Bob Jr. commenced his own coaching career with a 1970 Kingscourt Baseball Association bantam squad. He’s been a volunteer coach ever since, save for a few years in the late ’80s when work and family life got too busy. Even when living the hectic life of a Major League Baseball beat writer, he escaped by — what else? — coaching the sport he loves.

“There were some years when I was coaching 50 per cent of the time,” he said, then quipped: “I couldn’t miss work, or I wouldn’t have had a house to live in.”

Kyle Hann (Oakville, Ont.) and his pitching coach leave the bullpen together.

Baseball touches something in Elliott and indeed in all die-hard fans. The attraction is inexplicable and confounding to non-believers — my long-suffering wife, for instance, who, bless her heart, can’t understand how her teenage son can rhyme off career statistics of long-dead ball players and yet forget to hang up a wet towel. Baseball is to Elliott what nature is to Attenborough, a checkered flag to an Andretti — something of enduring interest and attraction.

Elliott joined the Whig’s sports department at age 17. He would eventually leave his hometown to work at newspapers in Ottawa and Toronto, covering the fortunes of first the Expos and then the Blue Jays.

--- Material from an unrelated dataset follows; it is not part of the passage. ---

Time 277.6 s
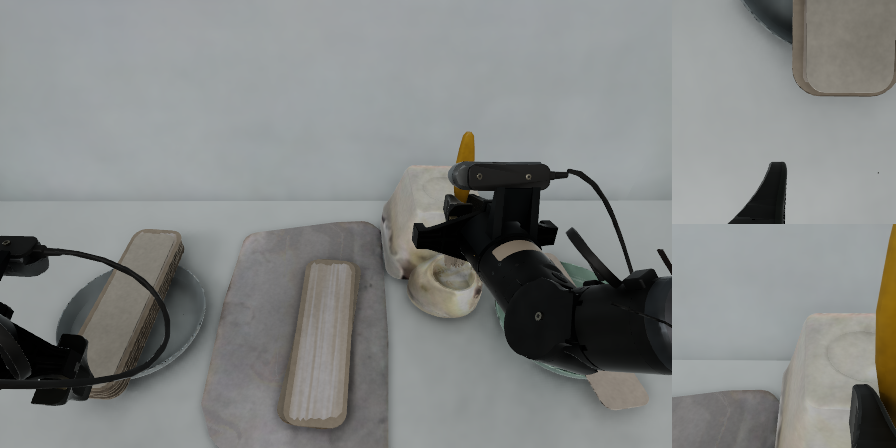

His baseball coverage has earned him kudos galore, such as the Canadian Baseball Hall of Fame’s Jack Graney award. In 2012, he became the first Canadian recipient of the National Baseball Hall of Fame’s J.G. Taylor Spink award. Bob is the founder of the Canadian Baseball Network website, the unofficial baseball bible for players from north of the 49th. And for birddogs everywhere.

Like hall-of-fame managers Sparky Anderson and Tommy Lasorda, Elliott, too, gave up playing to concentrate on coaching. Sparky and Tommy had the proverbial “cup of coffee” in the big leagues before transitioning. Bob had his “cup of coffee” in peewee before reality hit with all the subtlety of chin-high brush-back pitch.

“My playing career peaked when pitchers began throwing me curve balls,” Elliott recalled with a laugh.

He was 14 when he landed his first administrative role in the game — official scorekeeper and statistican for the 1963 Kingstom Baseball Association senior league.. All for $100.

“I had to phone CKWS and CKLC with the score after the game and make up the boxscore for the Whig-Standard.”

Two years later, he gravitated to his first “front office” job, although “General Manager” on his dad’s senior club was in truth a one-man department with Elliott wearing the hat of team statistician, equipment manager, PR flak, travelling secretary, etc., This wasn’t so much work as it was a learning opportunity. He gleaned tidbits of baseball strategy by watching his father manage in tight ballgames. He learned the game from outside “the white lines.” And being part of a top-shelf amateur team of seasoned, friendly ballplayers was a godsend for the youngster. The springboard that launched a celebrated sportswriting career? No argument there.

Besides his father and Cliffy Earl he learned for some of the best coaches in Ontario: Dave Pilkington, former Junior National Team coach Remo Cardinale, Cincinnati Reds scout Bill Byckowski, Scott VandeValk, former minor league slugger (New York Mets and Montreal Expos) Andy Lawrence, Aaron Thompson, Jeff Lamont and Mike Irving, as well as listening to Marc Picard and Rick Johnston.

When it comes to coaching, Elliott says some things never change.

“After all these years, I still can’t eat before games,” he said. “I get too nervous, just like when I was playing in the Kingscourt league for Jimmy McLaughlin, Wally Hyde or Don Gilmour.

“I feel so helpless when we walk someone.”